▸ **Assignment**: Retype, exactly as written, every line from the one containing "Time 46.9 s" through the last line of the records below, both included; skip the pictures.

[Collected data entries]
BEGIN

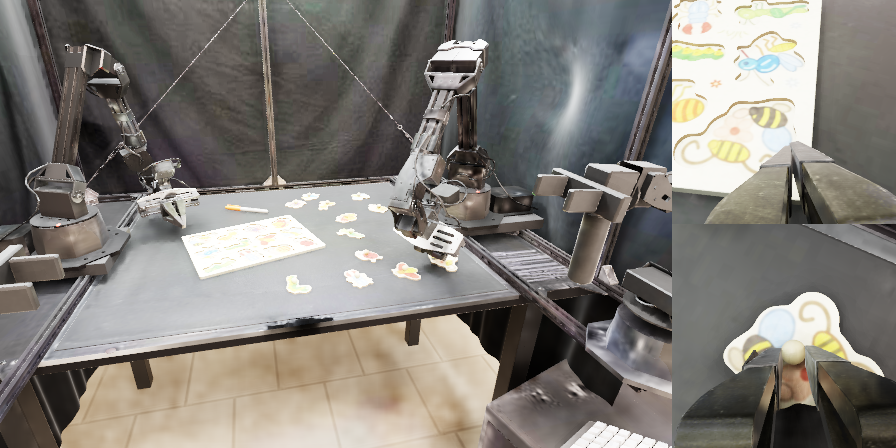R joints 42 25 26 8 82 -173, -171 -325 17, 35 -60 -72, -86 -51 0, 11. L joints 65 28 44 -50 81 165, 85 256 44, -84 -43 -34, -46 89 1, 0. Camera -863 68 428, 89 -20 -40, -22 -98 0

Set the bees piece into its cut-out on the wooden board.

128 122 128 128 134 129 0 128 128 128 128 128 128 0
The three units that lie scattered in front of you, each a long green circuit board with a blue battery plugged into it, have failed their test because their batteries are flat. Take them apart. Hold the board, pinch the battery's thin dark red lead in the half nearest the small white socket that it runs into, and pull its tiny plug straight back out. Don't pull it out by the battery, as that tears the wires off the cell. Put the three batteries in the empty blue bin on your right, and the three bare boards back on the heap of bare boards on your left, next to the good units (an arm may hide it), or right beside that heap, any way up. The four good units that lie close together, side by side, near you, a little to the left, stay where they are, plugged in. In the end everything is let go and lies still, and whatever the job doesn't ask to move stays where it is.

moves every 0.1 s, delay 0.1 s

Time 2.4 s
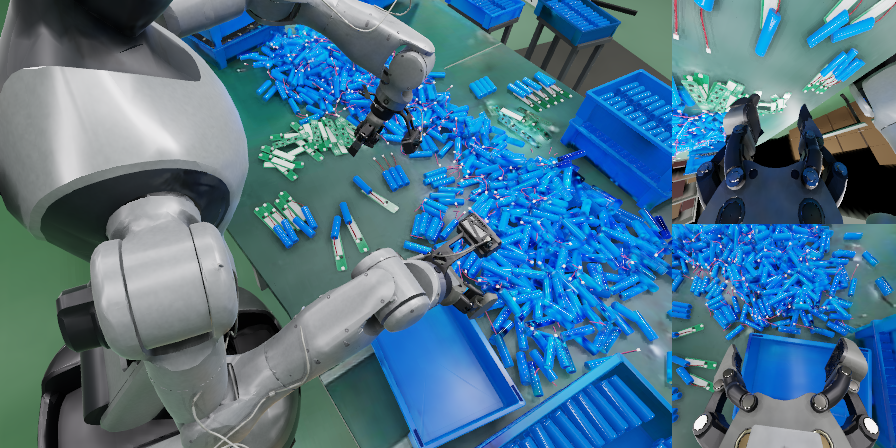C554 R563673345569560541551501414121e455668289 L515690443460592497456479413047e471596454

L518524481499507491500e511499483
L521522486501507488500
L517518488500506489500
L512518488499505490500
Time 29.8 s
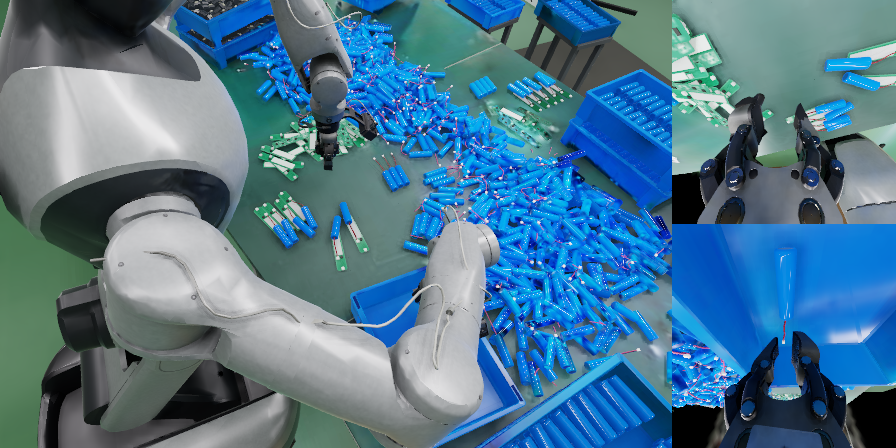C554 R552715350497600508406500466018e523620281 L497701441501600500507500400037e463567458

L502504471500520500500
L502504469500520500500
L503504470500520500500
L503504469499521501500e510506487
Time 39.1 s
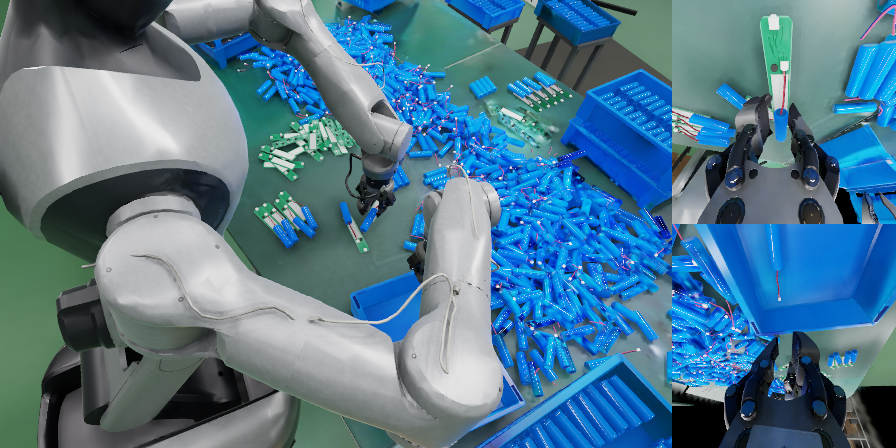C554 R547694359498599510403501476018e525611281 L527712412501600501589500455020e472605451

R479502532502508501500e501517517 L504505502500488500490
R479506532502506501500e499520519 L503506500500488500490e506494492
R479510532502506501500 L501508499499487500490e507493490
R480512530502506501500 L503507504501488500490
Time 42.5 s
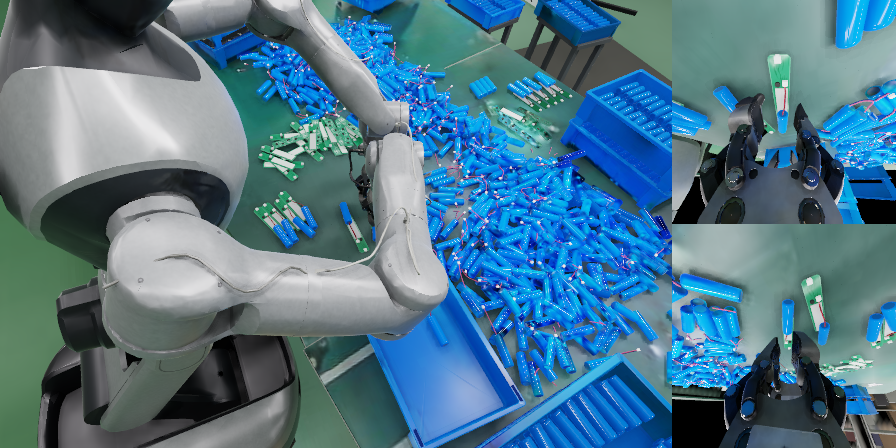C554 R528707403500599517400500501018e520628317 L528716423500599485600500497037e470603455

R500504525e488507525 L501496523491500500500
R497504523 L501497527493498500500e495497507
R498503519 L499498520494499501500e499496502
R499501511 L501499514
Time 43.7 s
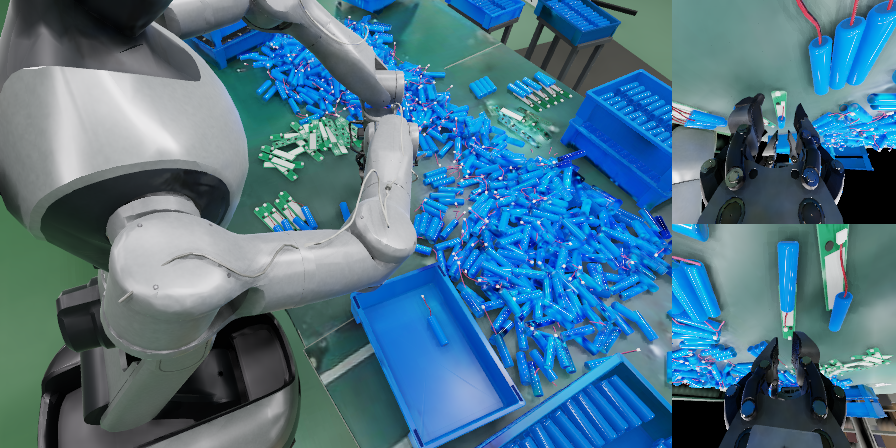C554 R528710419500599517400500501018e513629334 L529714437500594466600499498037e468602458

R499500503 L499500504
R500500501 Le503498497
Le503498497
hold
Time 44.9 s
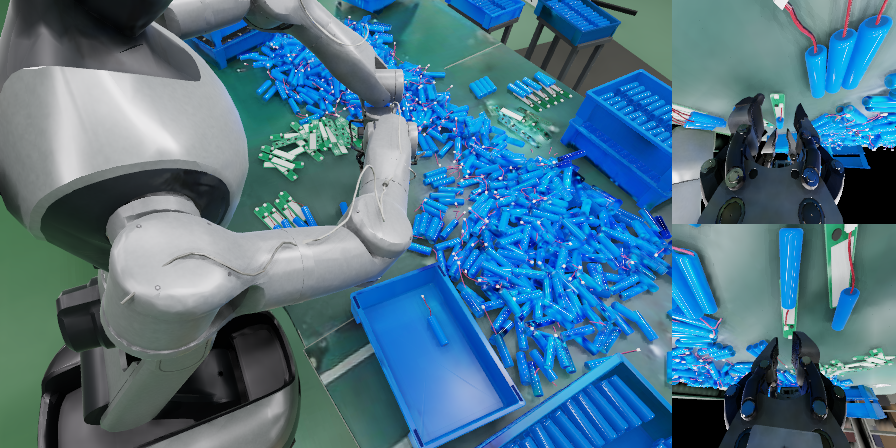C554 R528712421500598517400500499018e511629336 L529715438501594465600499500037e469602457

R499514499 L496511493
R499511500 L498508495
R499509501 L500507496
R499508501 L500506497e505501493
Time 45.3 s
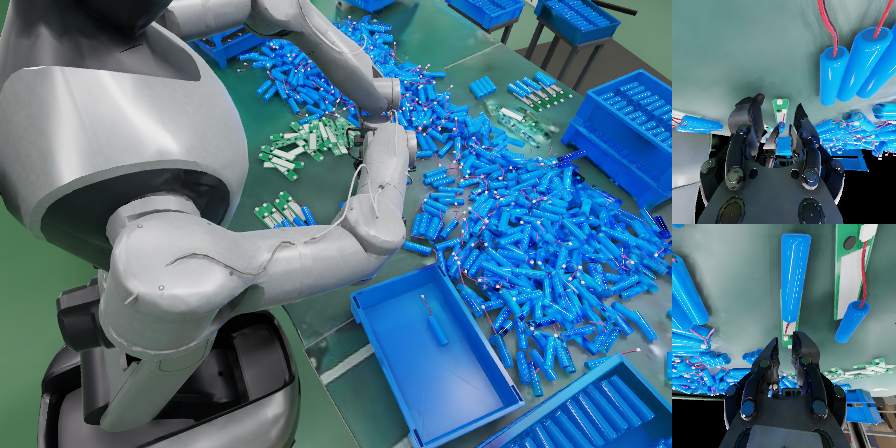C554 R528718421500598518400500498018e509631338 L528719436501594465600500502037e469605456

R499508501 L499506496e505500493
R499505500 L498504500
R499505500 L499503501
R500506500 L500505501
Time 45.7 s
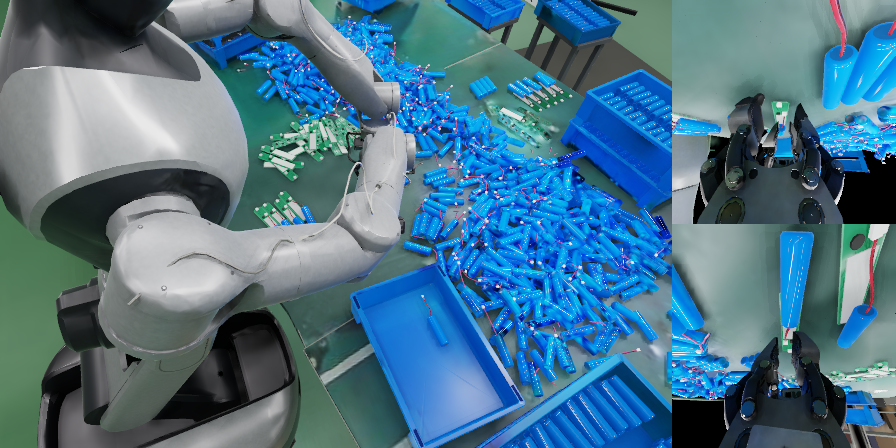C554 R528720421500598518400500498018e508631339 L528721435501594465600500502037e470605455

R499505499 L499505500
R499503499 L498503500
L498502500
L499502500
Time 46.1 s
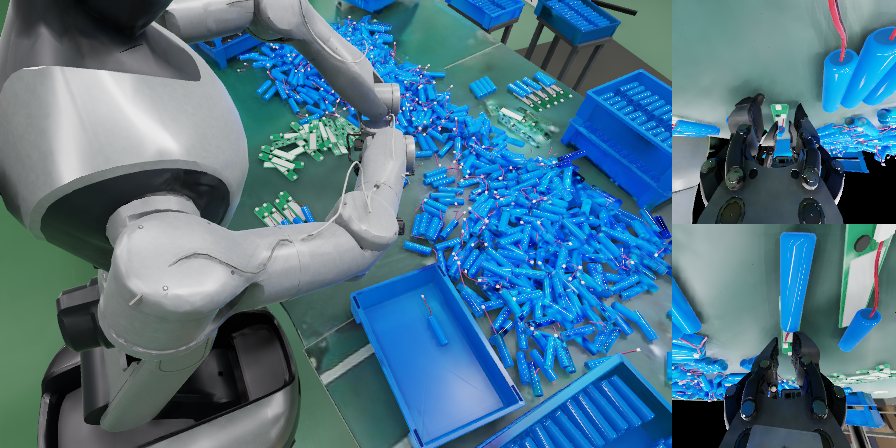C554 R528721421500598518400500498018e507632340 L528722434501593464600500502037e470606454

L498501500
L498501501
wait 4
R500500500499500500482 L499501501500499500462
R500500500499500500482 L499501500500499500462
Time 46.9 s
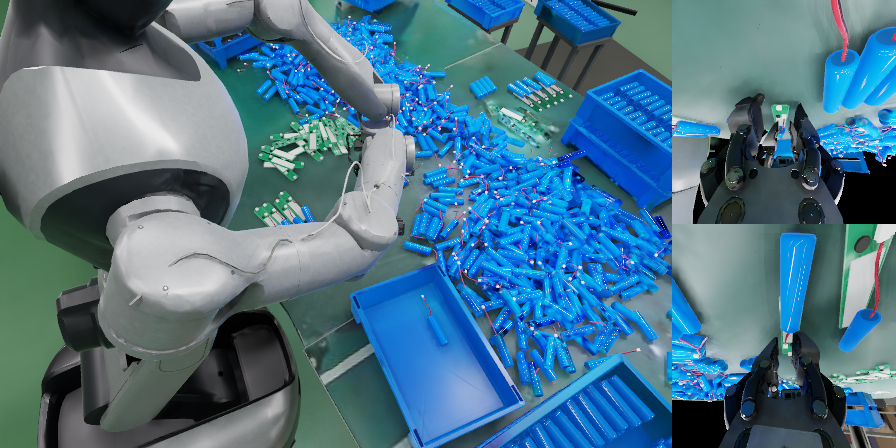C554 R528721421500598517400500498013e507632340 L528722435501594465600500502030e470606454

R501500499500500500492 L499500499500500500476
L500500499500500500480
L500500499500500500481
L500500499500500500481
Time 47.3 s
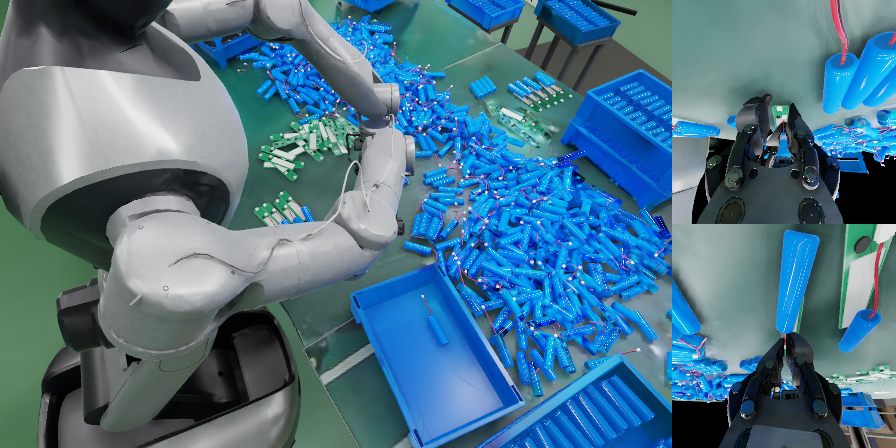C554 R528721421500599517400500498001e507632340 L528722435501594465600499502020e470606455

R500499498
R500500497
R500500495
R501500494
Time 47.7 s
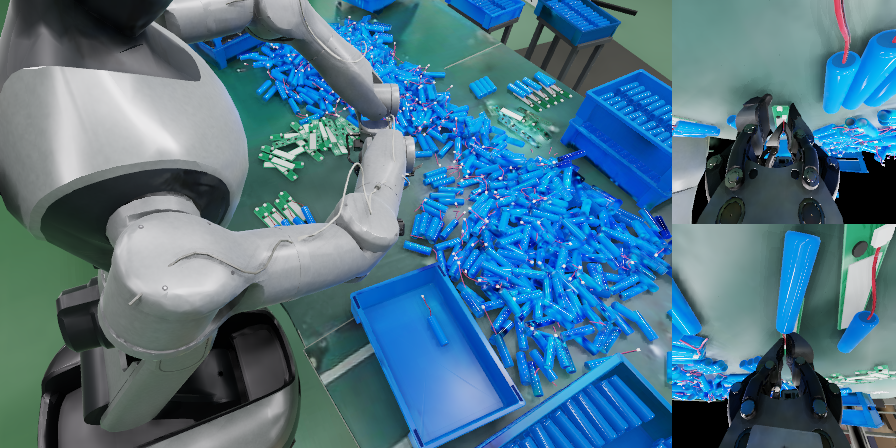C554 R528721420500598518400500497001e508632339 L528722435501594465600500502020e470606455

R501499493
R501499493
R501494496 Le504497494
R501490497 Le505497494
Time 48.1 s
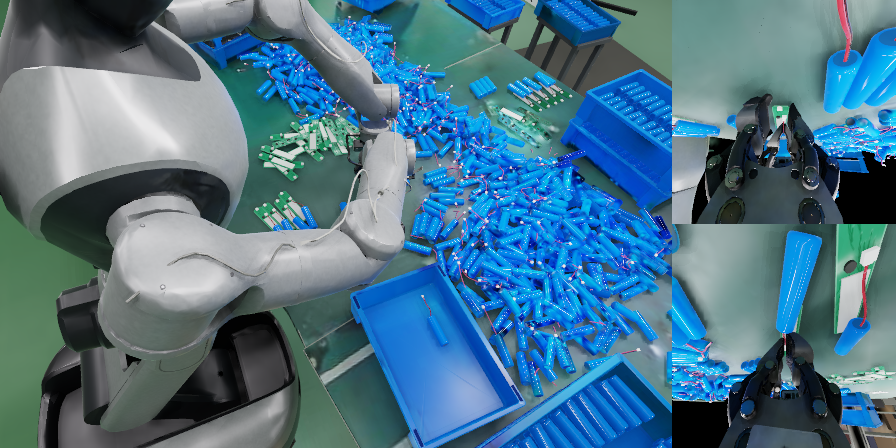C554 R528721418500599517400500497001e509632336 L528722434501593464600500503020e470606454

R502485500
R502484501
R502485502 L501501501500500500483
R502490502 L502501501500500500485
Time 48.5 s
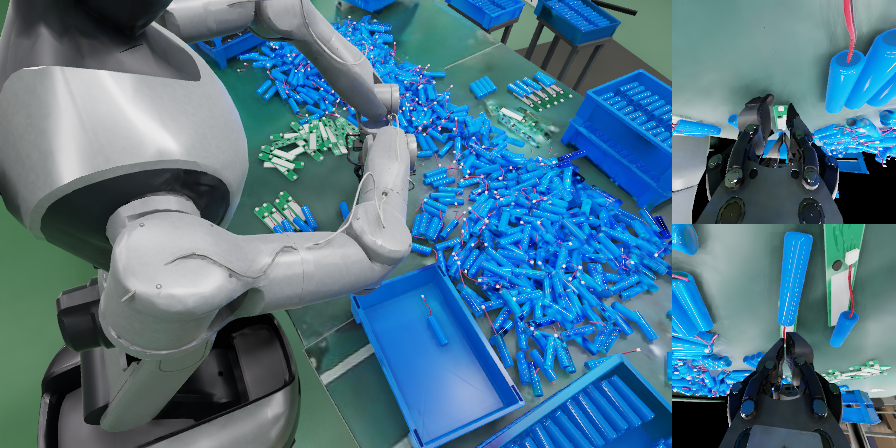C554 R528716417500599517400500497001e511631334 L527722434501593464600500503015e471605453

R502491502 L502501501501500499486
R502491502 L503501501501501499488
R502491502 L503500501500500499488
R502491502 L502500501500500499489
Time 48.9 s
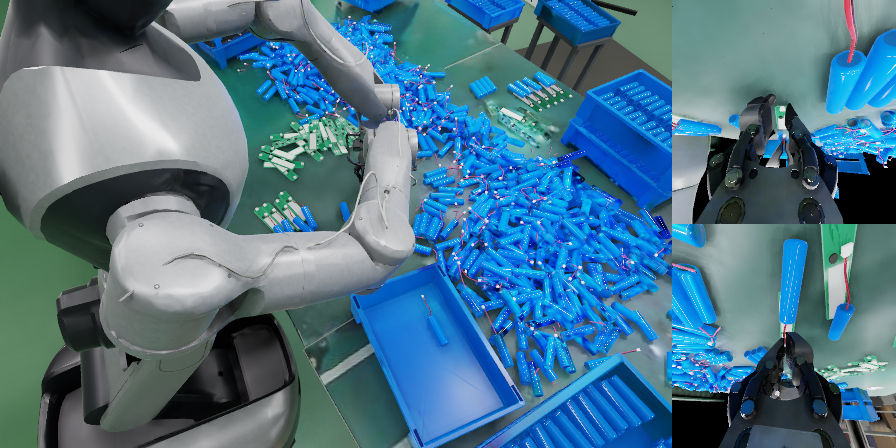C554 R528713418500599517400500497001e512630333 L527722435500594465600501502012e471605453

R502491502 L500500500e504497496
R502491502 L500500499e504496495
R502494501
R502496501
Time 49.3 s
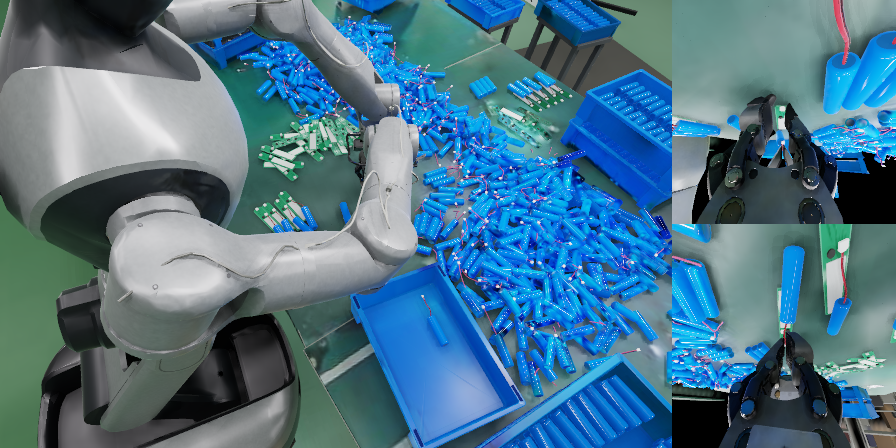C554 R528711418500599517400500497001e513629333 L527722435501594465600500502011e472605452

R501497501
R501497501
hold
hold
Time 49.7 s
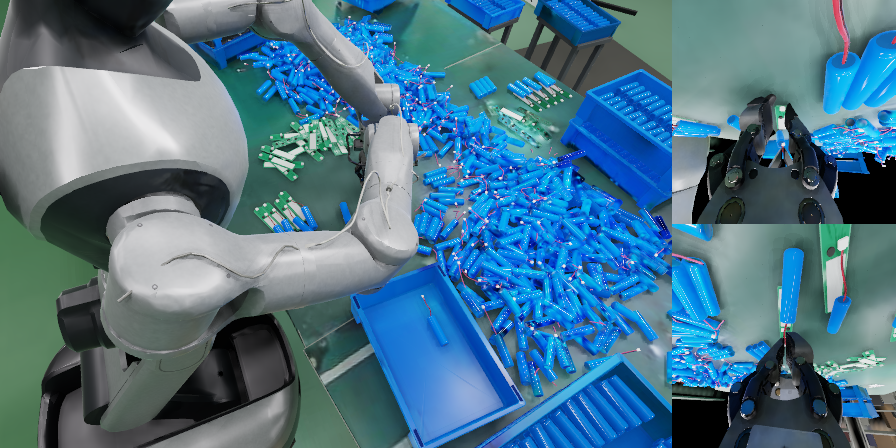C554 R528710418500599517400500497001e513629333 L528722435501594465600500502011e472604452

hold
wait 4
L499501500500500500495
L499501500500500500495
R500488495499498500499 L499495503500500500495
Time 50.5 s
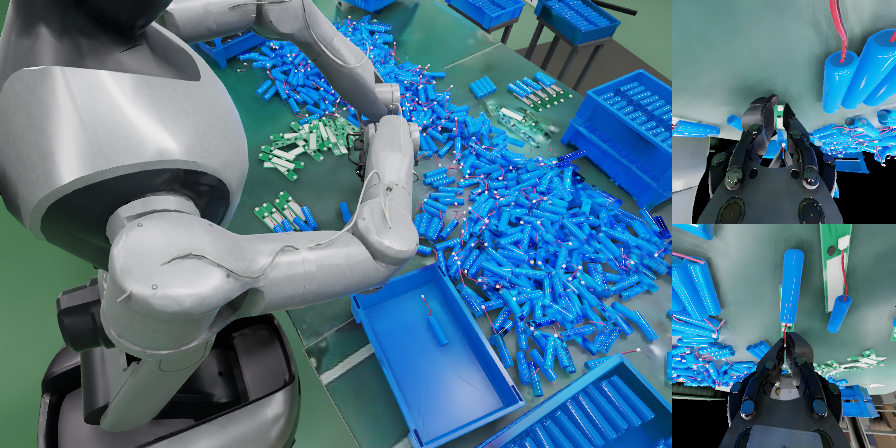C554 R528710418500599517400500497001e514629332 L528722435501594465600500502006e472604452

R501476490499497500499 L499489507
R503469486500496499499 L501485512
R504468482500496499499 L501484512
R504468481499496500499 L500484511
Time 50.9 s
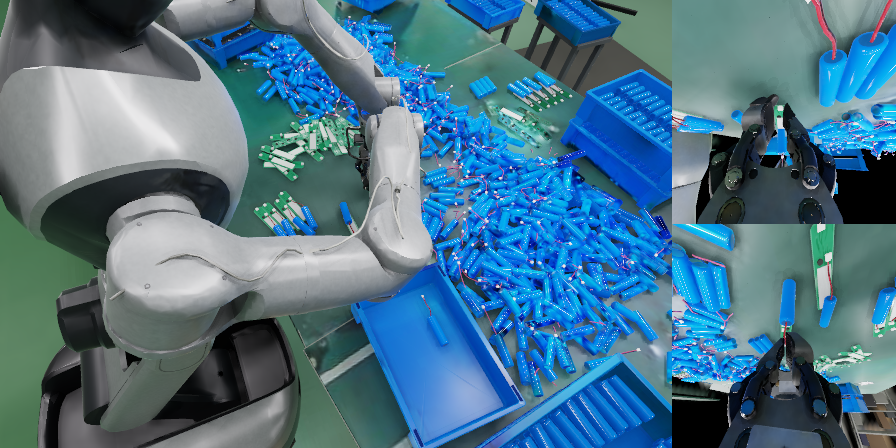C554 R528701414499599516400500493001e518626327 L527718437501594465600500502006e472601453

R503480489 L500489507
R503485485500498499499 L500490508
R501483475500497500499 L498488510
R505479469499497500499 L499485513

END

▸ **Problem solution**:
Time 46.9 s
C554 R528721421500598517400500498013e507632340 L528722435501594465600500502030e470606454

R501500499500500500492 L499500499500500500476
L500500499500500500480
L500500499500500500481
L500500499500500500481
Time 47.3 s
C554 R528721421500599517400500498001e507632340 L528722435501594465600499502020e470606455

R500499498
R500500497
R500500495
R501500494
Time 47.7 s
C554 R528721420500598518400500497001e508632339 L528722435501594465600500502020e470606455

R501499493
R501499493
R501494496 Le504497494
R501490497 Le505497494
Time 48.1 s
C554 R528721418500599517400500497001e509632336 L528722434501593464600500503020e470606454

R502485500
R502484501
R502485502 L501501501500500500483
R502490502 L502501501500500500485
Time 48.5 s
C554 R528716417500599517400500497001e511631334 L527722434501593464600500503015e471605453

R502491502 L502501501501500499486
R502491502 L503501501501501499488
R502491502 L503500501500500499488
R502491502 L502500501500500499489
Time 48.9 s
C554 R528713418500599517400500497001e512630333 L527722435500594465600501502012e471605453

R502491502 L500500500e504497496
R502491502 L500500499e504496495
R502494501
R502496501
Time 49.3 s
C554 R528711418500599517400500497001e513629333 L527722435501594465600500502011e472605452

R501497501
R501497501
hold
hold
Time 49.7 s
C554 R528710418500599517400500497001e513629333 L528722435501594465600500502011e472604452

hold
wait 4
L499501500500500500495
L499501500500500500495
R500488495499498500499 L499495503500500500495
Time 50.5 s
C554 R528710418500599517400500497001e514629332 L528722435501594465600500502006e472604452

R501476490499497500499 L499489507
R503469486500496499499 L501485512
R504468482500496499499 L501484512
R504468481499496500499 L500484511
Time 50.9 s
C554 R528701414499599516400500493001e518626327 L527718437501594465600500502006e472601453

R503480489 L500489507
R503485485500498499499 L500490508
R501483475500497500499 L498488510
R505479469499497500499 L499485513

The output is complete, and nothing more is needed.